Max Picard est né le 5 juin 1888 à Schopfheim, un village du Bade-Wutenberg situé à quelques kilomètres de Bâle. Ses parents, Joseph et Sophie (née Ullmann), sont des Suisses confession juive. Joseph est marchand d'étoffes[1],[2] L'arrière-grand-père de Max était un rabbin célèbre.[réf. nécessaire].

Max Picard fait des études de médecine à Fribourg-en-Brisgau, Berlin, Munich et Heidelberg[1] et obtient son doctorat en 1911. En 1914, il épouse Margareth Goldstrom, qui fut une des premières femmes médecin en Allemagne[1],[2], et pratique la médecine à Munich jusqu'en 1918[1]. Cependant, dès 1915, il s'éloigne de la médecine, qu'il estime trop marquée par des approches positiviste, darwinienne et mécaniciste. Il se tourne vers la philosophie (branche à laquelle il s'intéressait déjà à Heidelberg[1]) et donne des conférences de critique d'art.

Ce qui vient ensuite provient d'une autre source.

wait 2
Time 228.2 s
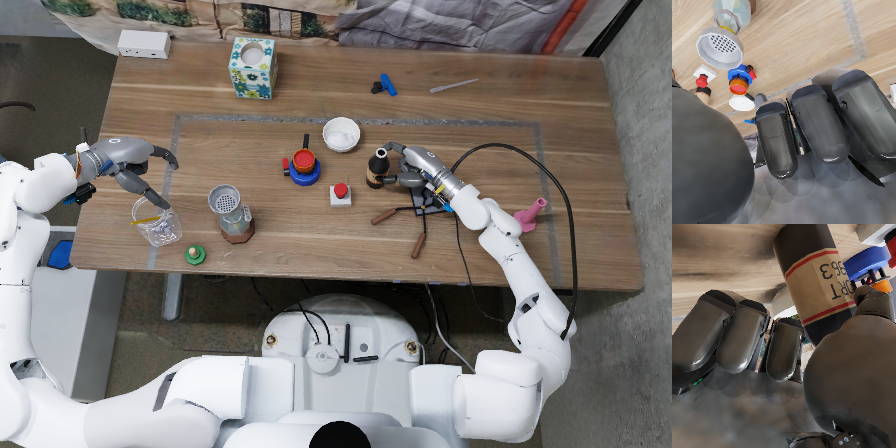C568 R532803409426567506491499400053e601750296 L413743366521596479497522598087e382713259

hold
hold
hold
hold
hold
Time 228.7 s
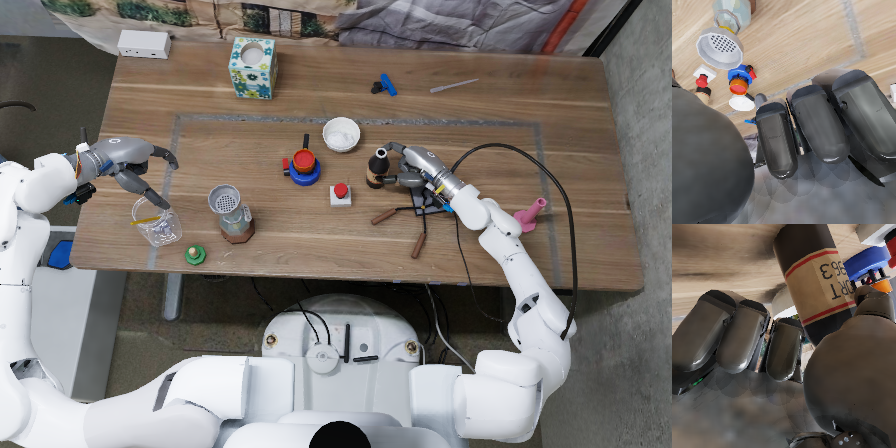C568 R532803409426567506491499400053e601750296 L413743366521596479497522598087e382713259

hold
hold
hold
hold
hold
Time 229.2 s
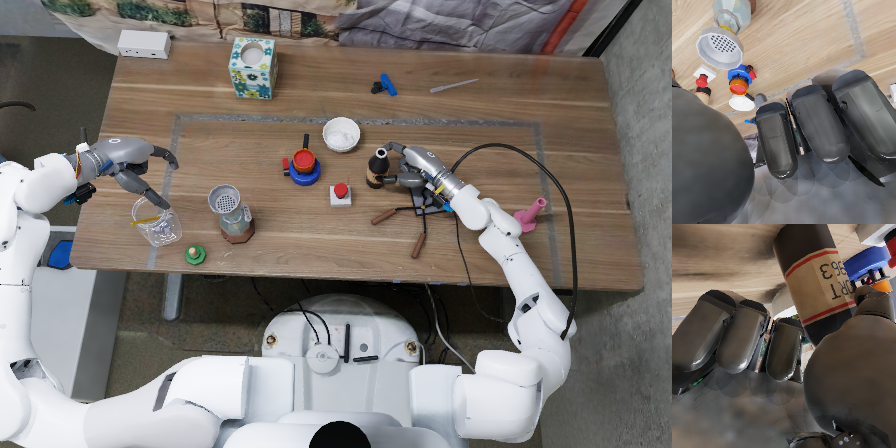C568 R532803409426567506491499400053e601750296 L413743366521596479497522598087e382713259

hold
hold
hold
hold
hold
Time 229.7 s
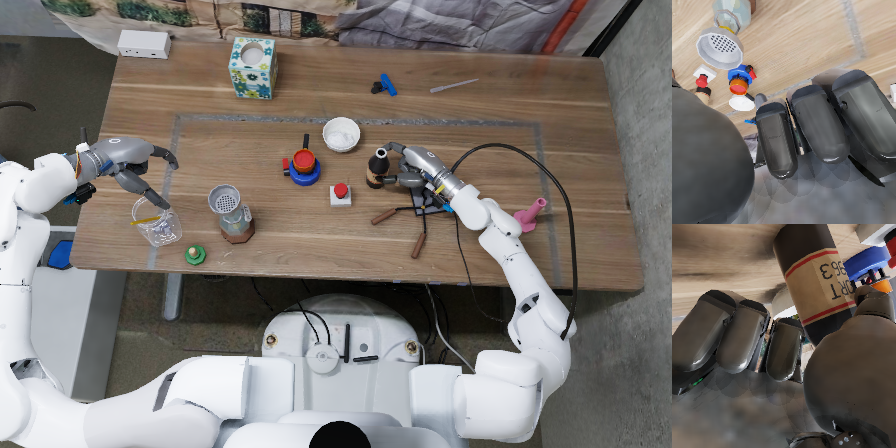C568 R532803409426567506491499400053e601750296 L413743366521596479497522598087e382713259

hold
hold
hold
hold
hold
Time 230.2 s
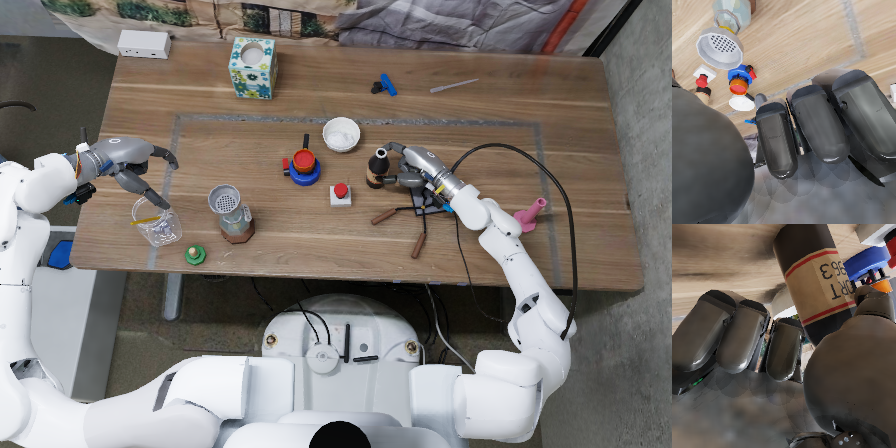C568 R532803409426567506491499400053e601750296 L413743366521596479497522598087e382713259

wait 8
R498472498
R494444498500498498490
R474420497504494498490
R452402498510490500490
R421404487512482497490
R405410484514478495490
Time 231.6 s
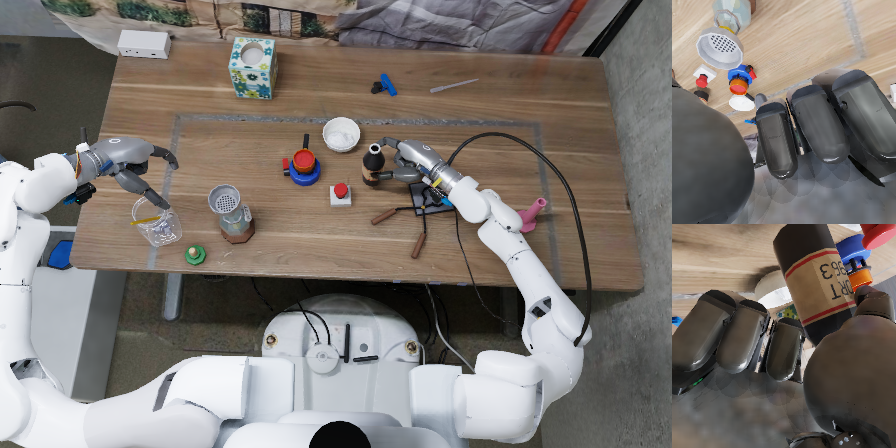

Cette même année, le couple voit la naissance de leur fils Michael[2].

En 1918, il s’établit en Suisse, au Tessin, d'abord à Locarno puis à Brissago[2], et à partir de là, il se consacre pleinement à l'écriture[1].

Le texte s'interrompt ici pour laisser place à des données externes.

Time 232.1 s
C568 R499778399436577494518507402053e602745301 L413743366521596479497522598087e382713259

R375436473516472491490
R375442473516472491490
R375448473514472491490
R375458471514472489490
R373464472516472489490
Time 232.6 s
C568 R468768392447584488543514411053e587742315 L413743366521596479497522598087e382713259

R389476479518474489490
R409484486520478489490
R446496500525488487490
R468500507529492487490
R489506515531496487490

En 1929, il publie Le visage humain et en 1934, La fuite devant Dieu. Il devient l'ami de Gunter Böhmer à la fin des années 1930[3]. De confession juive, Max Picard se convertit au catholicisme en 1939 — mais il reviendra plus tard au judaïsme[4]. Picard rencontre en 1947 Gabriel Marcel, qui devient un ami avec lequel il entretient une correspondance suivie (qui sera publiée en 2006[5]). Le philosophe français préface la traduction française du Monde du silence paru aux P.U.F. en 1953[6], et il dira de Max Picard qu'il était « affamé d'authenticité »[4].

Il décède à Neggio (canton du Tessin) le 3 octobre 1965[1].

Reconnaissance

Emmanuel Levinas salue l'ensemble de son travail dans une étude qu'il consacre à Picard, qui a été reprise dans Noms propres[4] (1976) et John Maria Oesterreicher lui consacre un livre, Max Picard, Les Visages de l'amour paru aux éditions Ad Solem en 2005. Plusieurs de ses ouvrages ont été traduits en français, en anglais, en italien.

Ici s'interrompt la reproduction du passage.